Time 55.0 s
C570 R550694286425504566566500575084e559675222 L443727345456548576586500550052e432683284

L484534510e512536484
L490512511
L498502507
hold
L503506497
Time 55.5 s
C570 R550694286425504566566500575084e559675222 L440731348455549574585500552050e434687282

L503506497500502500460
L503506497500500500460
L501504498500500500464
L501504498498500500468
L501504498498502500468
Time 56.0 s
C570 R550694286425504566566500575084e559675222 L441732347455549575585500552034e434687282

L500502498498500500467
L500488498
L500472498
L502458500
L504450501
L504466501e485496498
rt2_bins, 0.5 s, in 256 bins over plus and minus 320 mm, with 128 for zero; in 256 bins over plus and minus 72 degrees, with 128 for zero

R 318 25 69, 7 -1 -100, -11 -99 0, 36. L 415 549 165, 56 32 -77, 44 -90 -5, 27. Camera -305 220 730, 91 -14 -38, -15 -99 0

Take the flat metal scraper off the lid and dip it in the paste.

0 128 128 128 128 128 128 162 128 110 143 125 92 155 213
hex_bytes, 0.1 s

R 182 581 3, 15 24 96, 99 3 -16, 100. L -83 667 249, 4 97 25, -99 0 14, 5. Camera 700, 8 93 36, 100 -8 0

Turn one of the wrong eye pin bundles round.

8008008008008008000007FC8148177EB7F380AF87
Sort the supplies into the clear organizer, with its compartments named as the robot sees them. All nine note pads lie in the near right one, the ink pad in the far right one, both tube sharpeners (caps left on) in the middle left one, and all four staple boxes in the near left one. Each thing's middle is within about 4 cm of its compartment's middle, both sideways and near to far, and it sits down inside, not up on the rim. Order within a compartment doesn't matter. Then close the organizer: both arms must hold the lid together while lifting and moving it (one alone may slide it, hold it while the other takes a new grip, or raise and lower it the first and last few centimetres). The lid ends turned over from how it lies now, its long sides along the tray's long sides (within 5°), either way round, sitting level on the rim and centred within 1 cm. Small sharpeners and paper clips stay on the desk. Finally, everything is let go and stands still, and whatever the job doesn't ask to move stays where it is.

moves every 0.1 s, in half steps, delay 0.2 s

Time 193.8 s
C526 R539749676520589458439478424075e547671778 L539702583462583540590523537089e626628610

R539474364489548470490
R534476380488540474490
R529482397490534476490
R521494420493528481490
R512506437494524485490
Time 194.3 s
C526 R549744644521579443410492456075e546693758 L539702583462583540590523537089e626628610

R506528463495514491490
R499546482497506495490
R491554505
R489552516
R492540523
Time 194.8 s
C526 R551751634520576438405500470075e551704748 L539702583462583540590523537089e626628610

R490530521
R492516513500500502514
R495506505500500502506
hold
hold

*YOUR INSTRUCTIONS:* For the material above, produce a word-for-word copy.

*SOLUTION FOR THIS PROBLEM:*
Time 55.0 s
C570 R550694286425504566566500575084e559675222 L443727345456548576586500550052e432683284

L484534510e512536484
L490512511
L498502507
hold
L503506497
Time 55.5 s
C570 R550694286425504566566500575084e559675222 L440731348455549574585500552050e434687282

L503506497500502500460
L503506497500500500460
L501504498500500500464
L501504498498500500468
L501504498498502500468
Time 56.0 s
C570 R550694286425504566566500575084e559675222 L441732347455549575585500552034e434687282

L500502498498500500467
L500488498
L500472498
L502458500
L504450501
L504466501e485496498
rt2_bins, 0.5 s, in 256 bins over plus and minus 320 mm, with 128 for zero; in 256 bins over plus and minus 72 degrees, with 128 for zero

R 318 25 69, 7 -1 -100, -11 -99 0, 36. L 415 549 165, 56 32 -77, 44 -90 -5, 27. Camera -305 220 730, 91 -14 -38, -15 -99 0

Take the flat metal scraper off the lid and dip it in the paste.

0 128 128 128 128 128 128 162 128 110 143 125 92 155 213
hex_bytes, 0.1 s

R 182 581 3, 15 24 96, 99 3 -16, 100. L -83 667 249, 4 97 25, -99 0 14, 5. Camera 700, 8 93 36, 100 -8 0

Turn one of the wrong eye pin bundles round.

8008008008008008000007FC8148177EB7F380AF87
Sort the supplies into the clear organizer, with its compartments named as the robot sees them. All nine note pads lie in the near right one, the ink pad in the far right one, both tube sharpeners (caps left on) in the middle left one, and all four staple boxes in the near left one. Each thing's middle is within about 4 cm of its compartment's middle, both sideways and near to far, and it sits down inside, not up on the rim. Order within a compartment doesn't matter. Then close the organizer: both arms must hold the lid together while lifting and moving it (one alone may slide it, hold it while the other takes a new grip, or raise and lower it the first and last few centimetres). The lid ends turned over from how it lies now, its long sides along the tray's long sides (within 5°), either way round, sitting level on the rim and centred within 1 cm. Small sharpeners and paper clips stay on the desk. Finally, everything is let go and stands still, and whatever the job doesn't ask to move stays where it is.

moves every 0.1 s, in half steps, delay 0.2 s

Time 193.8 s
C526 R539749676520589458439478424075e547671778 L539702583462583540590523537089e626628610

R539474364489548470490
R534476380488540474490
R529482397490534476490
R521494420493528481490
R512506437494524485490
Time 194.3 s
C526 R549744644521579443410492456075e546693758 L539702583462583540590523537089e626628610

R506528463495514491490
R499546482497506495490
R491554505
R489552516
R492540523
Time 194.8 s
C526 R551751634520576438405500470075e551704748 L539702583462583540590523537089e626628610

R490530521
R492516513500500502514
R495506505500500502506
hold
hold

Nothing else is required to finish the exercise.